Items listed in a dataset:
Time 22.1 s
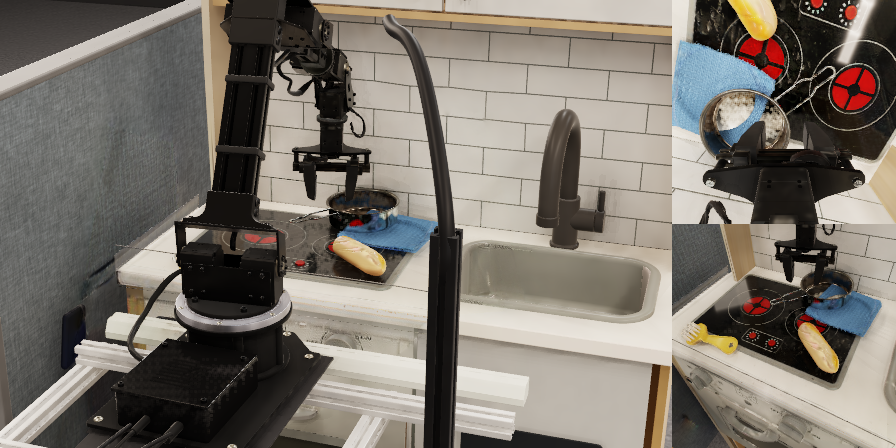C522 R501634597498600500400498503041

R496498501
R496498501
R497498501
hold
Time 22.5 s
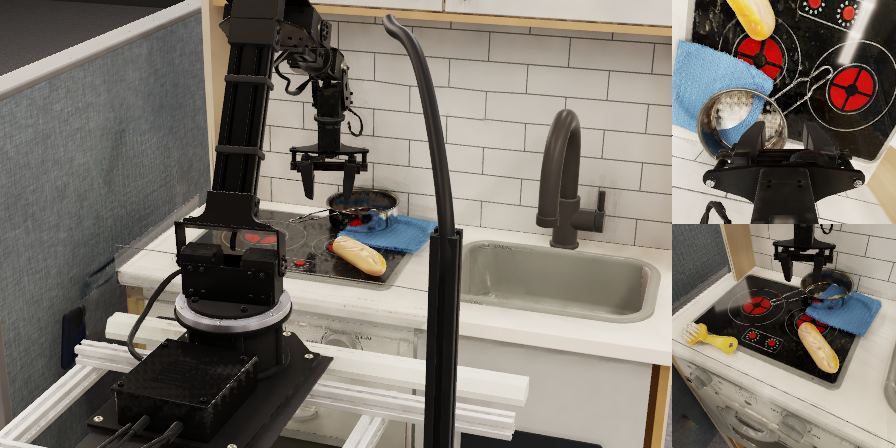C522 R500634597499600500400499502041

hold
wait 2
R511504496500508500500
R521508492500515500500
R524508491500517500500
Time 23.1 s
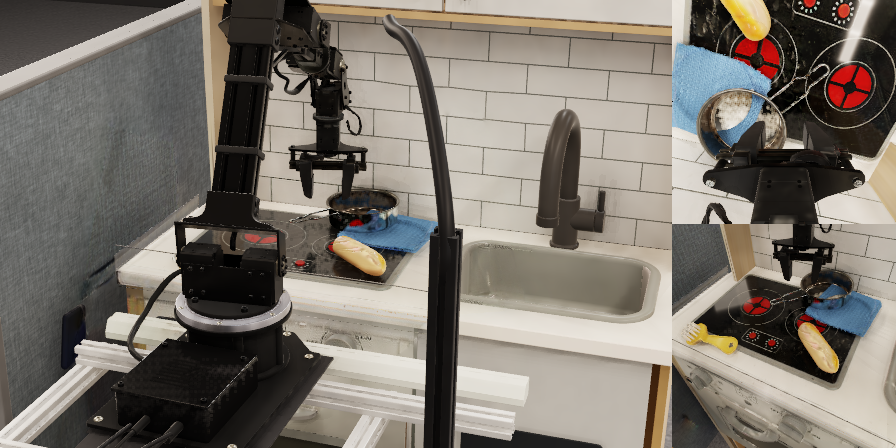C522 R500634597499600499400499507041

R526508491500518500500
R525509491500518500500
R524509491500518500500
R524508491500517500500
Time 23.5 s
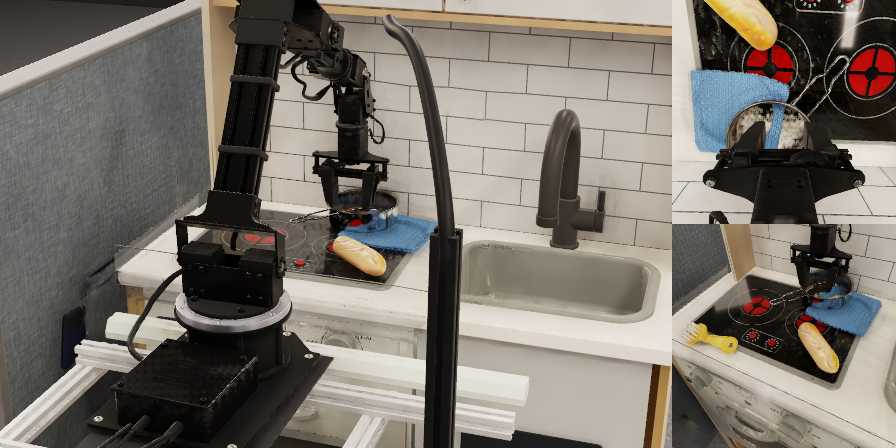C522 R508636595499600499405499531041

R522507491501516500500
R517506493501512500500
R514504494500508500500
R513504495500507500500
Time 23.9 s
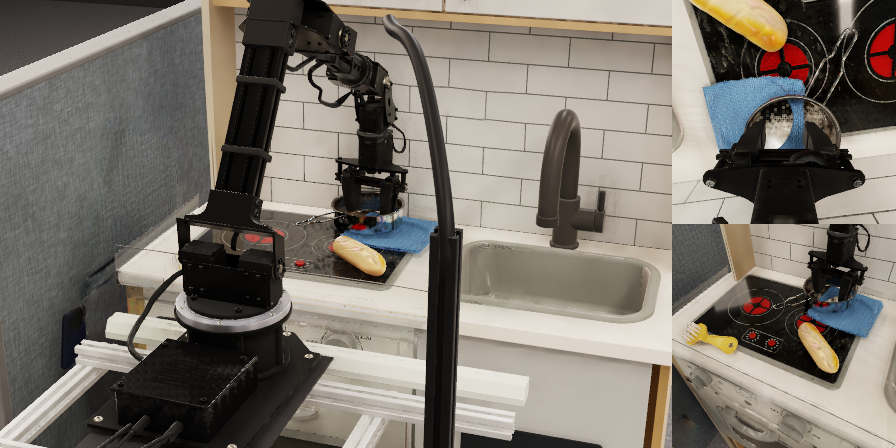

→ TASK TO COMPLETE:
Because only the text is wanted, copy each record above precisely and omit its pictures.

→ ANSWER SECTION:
Time 22.1 s
C522 R501634597498600500400498503041

R496498501
R496498501
R497498501
hold
Time 22.5 s
C522 R500634597499600500400499502041

hold
wait 2
R511504496500508500500
R521508492500515500500
R524508491500517500500
Time 23.1 s
C522 R500634597499600499400499507041

R526508491500518500500
R525509491500518500500
R524509491500518500500
R524508491500517500500
Time 23.5 s
C522 R508636595499600499405499531041

R522507491501516500500
R517506493501512500500
R514504494500508500500
R513504495500507500500
Time 23.9 s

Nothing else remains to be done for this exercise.